This tutorial walks through building a RAG (Retrieval-Augmented Generation) agent that answers questions using your own knowledge base.
What You'll Build
A question-answering agent that:
- Searches a vector database for relevant content
- Uses retrieved documents as context for the LLM
- Returns answers with source citations
- Handles cases where no relevant information is found
Prerequisites
- An Agentuity project (Quickstart if you need one)
- Basic familiarity with Vector Storage
Project Structure
src/agent/knowledge/
└── agent.ts # RAG agent logic
src/api/
└── index.ts # HTTP endpoint
Create the Agent
When a user asks a question, the agent needs to:
- Search the vector database for relevant documents
- Build context from the search results
- Generate an answer using the LLM with that context
- Return the answer with source citations
import { createAgent } from '@agentuity/runtime';
import { generateText } from 'ai';
import { openai } from '@ai-sdk/openai';
import { z } from 'zod';
const agent = createAgent('Knowledge Agent', {
description: 'Answers questions using a knowledge base',
schema: {
input: z.object({
question: z.string().describe('The question to answer'),
}),
output: z.object({
answer: z.string(),
sources: z.array(z.object({
id: z.string(),
title: z.string(),
relevance: z.number(),
})),
confidence: z.number().min(0).max(1),
}),
},
handler: async (ctx, input) => {
ctx.logger.info('Searching knowledge base', { question: input.question });
// Search for relevant documents
const results = await ctx.vector.search('knowledge-base', {
query: input.question,
limit: 5,
similarity: 0.7,
});
// Handle no results
if (results.length === 0) {
ctx.logger.info('No relevant documents found');
return {
answer: "I couldn't find relevant information to answer your question.",
sources: [],
confidence: 0,
};
}
// Build context from search results
const context = results
.map((r, i) => `[${i + 1}] ${r.document}`)
.join('\n\n');
ctx.logger.debug('Built context from documents', {
documentCount: results.length
});
// Generate answer with LLM
const { text } = await generateText({
model: openai('gpt-5-mini'),
system: `You are a helpful assistant that answers questions based on provided context.

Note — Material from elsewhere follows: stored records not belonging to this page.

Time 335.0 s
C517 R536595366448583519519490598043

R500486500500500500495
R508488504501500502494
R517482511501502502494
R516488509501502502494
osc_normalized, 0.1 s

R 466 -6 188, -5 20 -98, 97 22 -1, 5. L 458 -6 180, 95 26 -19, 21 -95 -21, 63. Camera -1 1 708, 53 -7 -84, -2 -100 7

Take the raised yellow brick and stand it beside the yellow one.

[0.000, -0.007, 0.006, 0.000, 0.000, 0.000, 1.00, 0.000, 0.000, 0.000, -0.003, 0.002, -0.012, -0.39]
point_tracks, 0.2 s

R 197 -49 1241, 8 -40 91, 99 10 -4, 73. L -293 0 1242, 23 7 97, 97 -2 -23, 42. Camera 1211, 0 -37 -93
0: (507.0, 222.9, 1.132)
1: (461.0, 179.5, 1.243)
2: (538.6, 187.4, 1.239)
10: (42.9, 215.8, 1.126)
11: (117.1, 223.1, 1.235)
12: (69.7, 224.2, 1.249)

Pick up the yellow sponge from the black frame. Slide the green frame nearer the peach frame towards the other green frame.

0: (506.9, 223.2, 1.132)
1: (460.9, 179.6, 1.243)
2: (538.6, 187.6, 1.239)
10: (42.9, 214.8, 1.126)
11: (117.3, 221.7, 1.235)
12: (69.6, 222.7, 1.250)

Only use information from the context. If the context doesn't contain the answer, say so.
Cite sources using [1], [2], etc. when referencing specific information.`,
prompt: `Context:
${context}
Question: ${input.question}
Answer the question using only the provided context. Cite your sources.`,
});
// Calculate confidence from average similarity
const avgSimilarity = results.reduce((sum, r) => sum + r.similarity, 0) / results.length;
return {
answer: text,
sources: results.map((r, i) => ({
id: r.key,
title: (r.metadata?.title as string) || `Document ${i + 1}`,
relevance: r.similarity,
})),
confidence: avgSimilarity,
};
},
});
export default agent;Create the Route
The route exposes your agent over HTTP. Use agent.validator() for type-safe validation using the agent's schema.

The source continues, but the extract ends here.